In Belief Network analysis, it is often assumed that derived data (in this case, confidence) can be modeled as being derived from a number of concepts and relationships. However, in complex, real-world situations, it may be that there are a very large number of possible concepts and relationships and that a model may only have knowledge of commonly occurring ones. In this case it can be useful to discover a ‘novel’ (new) concept or relationship, in order to model observations (evidence) that do not correspond to any of the known concepts or relationships. The inclusion of this extra concept or relationship gives a belief network system two potential benefits. Firstly, it is useful to know when novel concepts or relationships are being followed. Secondly, the new concept or relationship provides a measure of confidence for the system. That is, by confidently classifying a concept or relationship as ‘none of the above’, we know that there is some structure in the data which is missing in the model.

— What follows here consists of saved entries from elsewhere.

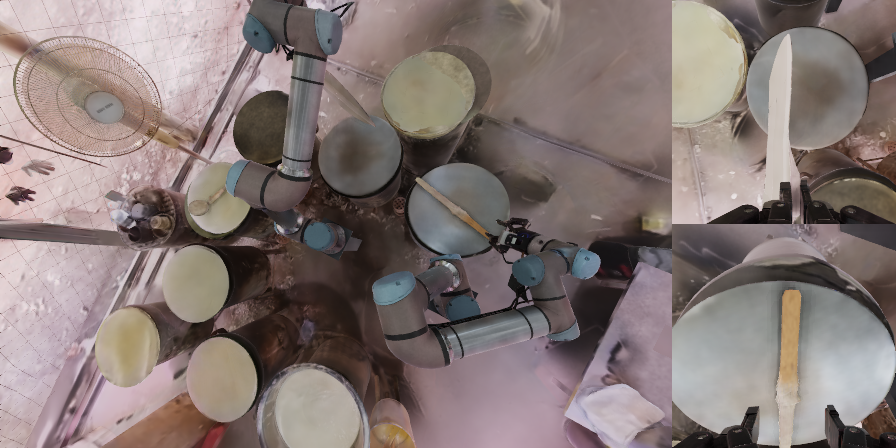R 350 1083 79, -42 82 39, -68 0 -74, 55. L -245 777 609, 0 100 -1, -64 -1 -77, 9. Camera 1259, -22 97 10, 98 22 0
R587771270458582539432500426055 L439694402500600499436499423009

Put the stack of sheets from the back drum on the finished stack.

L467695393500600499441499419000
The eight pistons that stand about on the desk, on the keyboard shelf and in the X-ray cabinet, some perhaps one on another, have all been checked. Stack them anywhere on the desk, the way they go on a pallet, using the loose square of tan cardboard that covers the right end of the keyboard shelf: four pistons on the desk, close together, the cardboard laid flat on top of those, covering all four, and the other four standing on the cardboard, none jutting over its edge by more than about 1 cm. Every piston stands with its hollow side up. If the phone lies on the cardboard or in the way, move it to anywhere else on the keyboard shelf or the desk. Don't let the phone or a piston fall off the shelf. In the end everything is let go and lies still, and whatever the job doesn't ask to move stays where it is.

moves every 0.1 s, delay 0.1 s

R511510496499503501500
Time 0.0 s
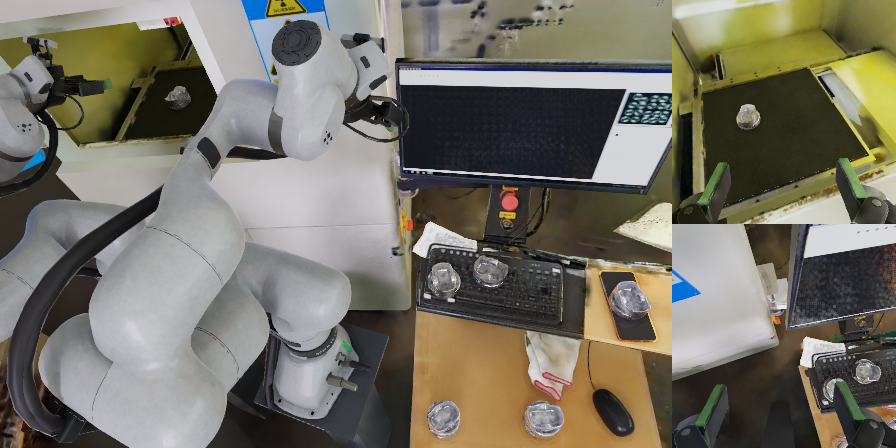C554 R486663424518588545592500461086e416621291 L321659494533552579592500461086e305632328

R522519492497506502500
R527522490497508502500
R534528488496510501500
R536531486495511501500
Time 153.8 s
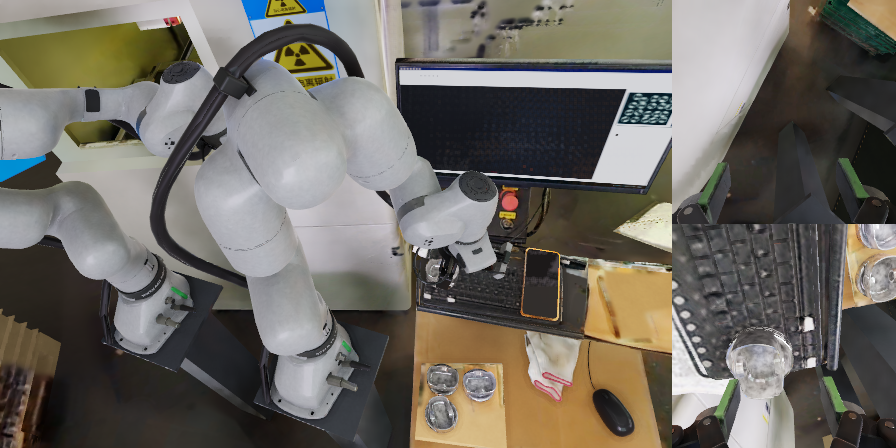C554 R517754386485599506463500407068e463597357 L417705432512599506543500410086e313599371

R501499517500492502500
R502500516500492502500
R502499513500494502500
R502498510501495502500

The message is that there are no knowns.
There are things we know that we know.
There are known unknowns - that is to say there are things we know we don't know.
But there are also unknown unknowns - things we do not know we don't know.
- Donald Rumsfeld

At this point, we should define some terms in the context of a belief network from the point of view of the network.

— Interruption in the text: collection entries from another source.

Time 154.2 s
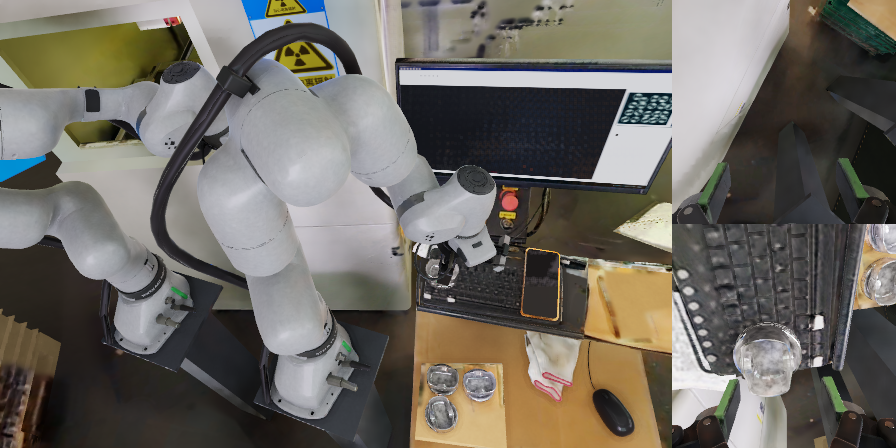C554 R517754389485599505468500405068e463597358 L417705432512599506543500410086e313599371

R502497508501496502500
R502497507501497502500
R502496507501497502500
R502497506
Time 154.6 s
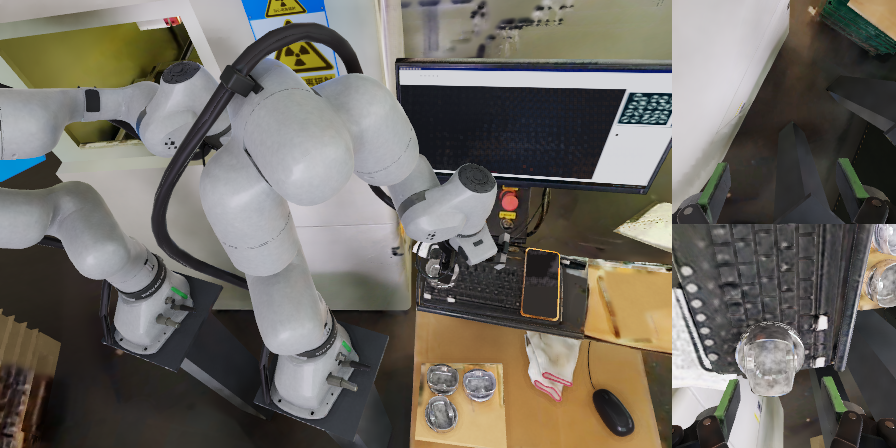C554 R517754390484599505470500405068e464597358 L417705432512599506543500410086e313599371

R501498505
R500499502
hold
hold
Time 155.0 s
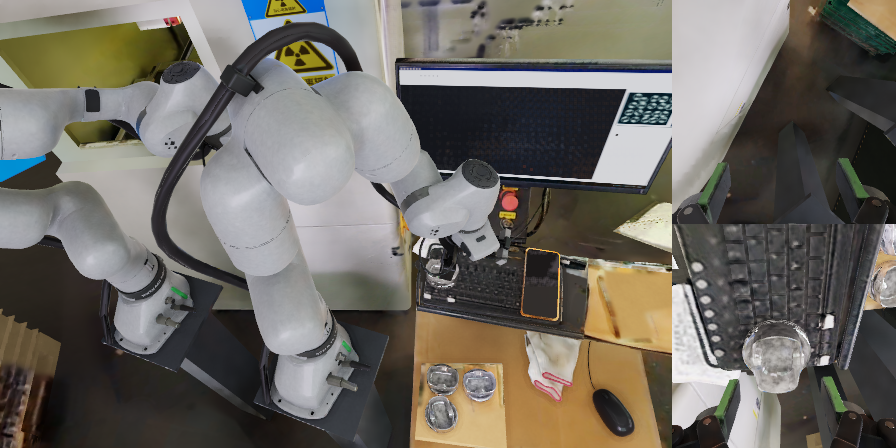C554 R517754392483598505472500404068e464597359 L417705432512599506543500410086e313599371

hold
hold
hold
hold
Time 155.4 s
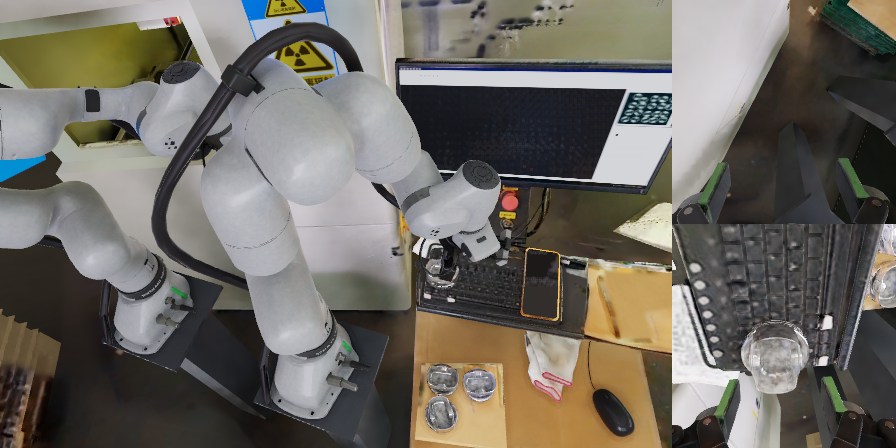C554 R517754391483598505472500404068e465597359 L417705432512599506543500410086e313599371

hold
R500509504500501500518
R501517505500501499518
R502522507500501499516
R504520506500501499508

Once this process is complete, a “Closed World” decision system exists which can be used in the decision-making process using real world instances of data (evidence) in real-time:

  1. The information extraction component extracts a quantum of evidence and an associated confidence value from a given text segment
  2. An evidence classifier associates each quantum of evidence with one of the concepts defined in the belief network.
  3. A fusion engine “executes” the decision system from the plurality of concepts (defined by the belief network), the associated base structure, the accumulated body of extracted evidence, and the confidence values associated with each node
ADUU - Closed World versus Open World

Belief networks work on Closed World assumptions. The analyst has to decide whether absence of data means ‘not’ or ‘unknown’. Clearly not all the possible concepts and relationships between the concepts are known - but we don't even know if they have been investigated or not. There are some necessarily true concepts and relationships that we can make and some possibly true concepts and relationships. But, does absence of information imply that no concepts or relationships exist (Closed World), or does it allow that there might be some that have not been considered or recognized (Open World)? But nothing in the known concepts or relationships precludes any other evolutionary concepts or relationships from also being true (they are just unknown or unrecorded).

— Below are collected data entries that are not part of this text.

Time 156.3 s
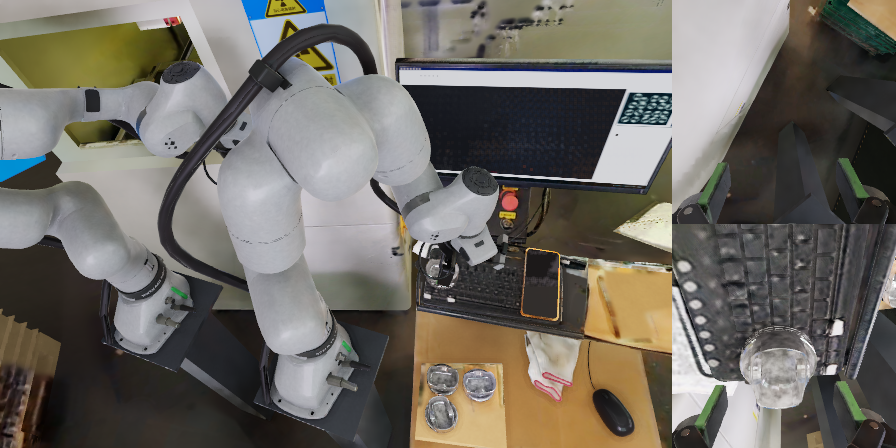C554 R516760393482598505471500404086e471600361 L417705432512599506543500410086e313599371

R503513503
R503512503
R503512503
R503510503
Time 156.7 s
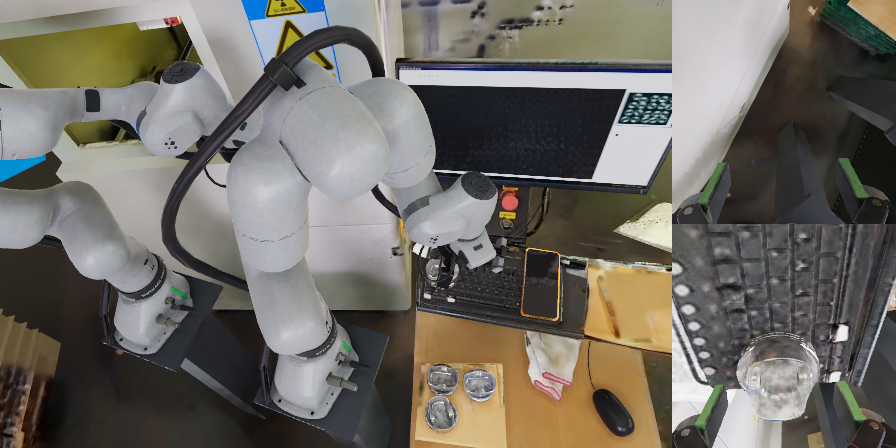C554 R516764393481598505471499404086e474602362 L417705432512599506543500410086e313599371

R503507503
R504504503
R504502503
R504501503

In the Open World, there are innumerable true concepts and/or relationships, most of which do not apply in the domain of interest. If we transfer our knowledge to Open World reasoning, we must exclude these other potential truths or restrict which possible other truths we wish to postulate/test. An analyst would interpret the available concepts and relationships and alter his/her assumptions based on the available 'supporting evidence' (the amount, type, and quality of assertions/evidence recorded).

One might choose to ignore possible Open World interpretations (Occam's Razor) and might in some cases assume unknown knowledge is 'negative', but one must also account for the reality that they do not have all the information - they are working in an Open World system. That being the case, it is only logical to go to the Open World to search for new (novel) concepts that are not modeled in our Closed World system. For the purposes of this paper, the Open World will be defined to be the World Wide Web.

The approach is to use automated reasoning and learning algorithms (separately and in combination) to leverage extremely rich structures from a knowledge base by using what is known in the knowledge base (the Closed World) and new evidence to perform a keyword search of the Web (the Open World). These resulting differences (the "unknown unknowns") are of two types: new concepts that might explain a situation and new links that might explain previously unknown relationships between concepts. While humans seem to have this reasoning capability, the automation of this process is more difficult. In fact, until now it has been an unresolved research problem.

ADUU - Experiments

Applying the basic approach described above resulted in a prototype for the automated discovery of unknown unknowns (ADUU) that depends on the characteristics of the data. The example shown here successfully demonstrates this method in the domain of anti-terrorism.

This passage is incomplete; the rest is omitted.